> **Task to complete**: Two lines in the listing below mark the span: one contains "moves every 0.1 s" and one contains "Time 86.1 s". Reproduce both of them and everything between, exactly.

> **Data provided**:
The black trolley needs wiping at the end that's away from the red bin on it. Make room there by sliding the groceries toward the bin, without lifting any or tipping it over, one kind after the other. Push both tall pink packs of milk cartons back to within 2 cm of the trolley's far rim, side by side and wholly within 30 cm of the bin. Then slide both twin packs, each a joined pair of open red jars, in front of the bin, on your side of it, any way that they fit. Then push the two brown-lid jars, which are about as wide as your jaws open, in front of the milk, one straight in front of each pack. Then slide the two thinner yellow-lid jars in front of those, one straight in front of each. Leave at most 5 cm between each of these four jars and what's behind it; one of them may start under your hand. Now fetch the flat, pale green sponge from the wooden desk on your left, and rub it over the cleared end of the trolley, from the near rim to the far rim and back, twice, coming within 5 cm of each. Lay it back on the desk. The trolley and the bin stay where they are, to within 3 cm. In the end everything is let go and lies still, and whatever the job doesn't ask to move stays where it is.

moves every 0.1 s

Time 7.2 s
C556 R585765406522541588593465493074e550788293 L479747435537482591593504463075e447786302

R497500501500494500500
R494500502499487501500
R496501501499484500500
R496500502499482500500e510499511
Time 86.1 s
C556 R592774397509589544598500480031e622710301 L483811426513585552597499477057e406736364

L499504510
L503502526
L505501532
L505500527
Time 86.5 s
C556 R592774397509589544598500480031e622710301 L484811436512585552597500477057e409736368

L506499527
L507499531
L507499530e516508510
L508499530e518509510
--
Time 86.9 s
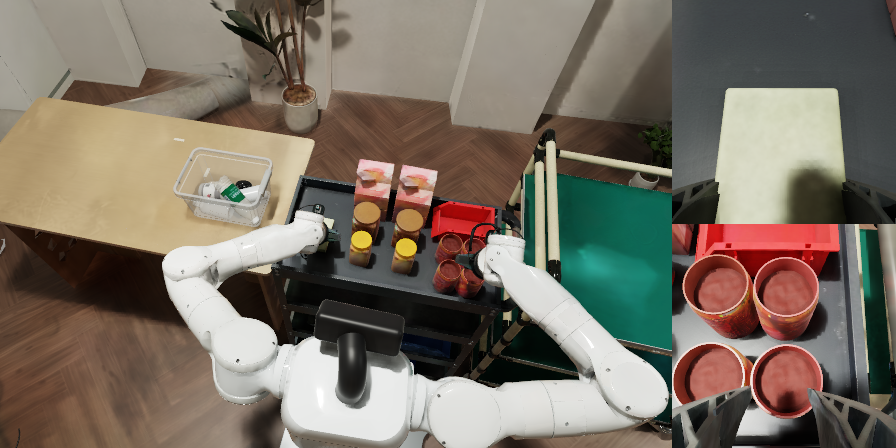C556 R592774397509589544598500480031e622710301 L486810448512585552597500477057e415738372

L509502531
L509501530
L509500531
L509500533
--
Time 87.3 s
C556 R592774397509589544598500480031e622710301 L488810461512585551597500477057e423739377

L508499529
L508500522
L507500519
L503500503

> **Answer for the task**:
moves every 0.1 s

Time 7.2 s
C556 R585765406522541588593465493074e550788293 L479747435537482591593504463075e447786302

R497500501500494500500
R494500502499487501500
R496501501499484500500
R496500502499482500500e510499511
Time 86.1 s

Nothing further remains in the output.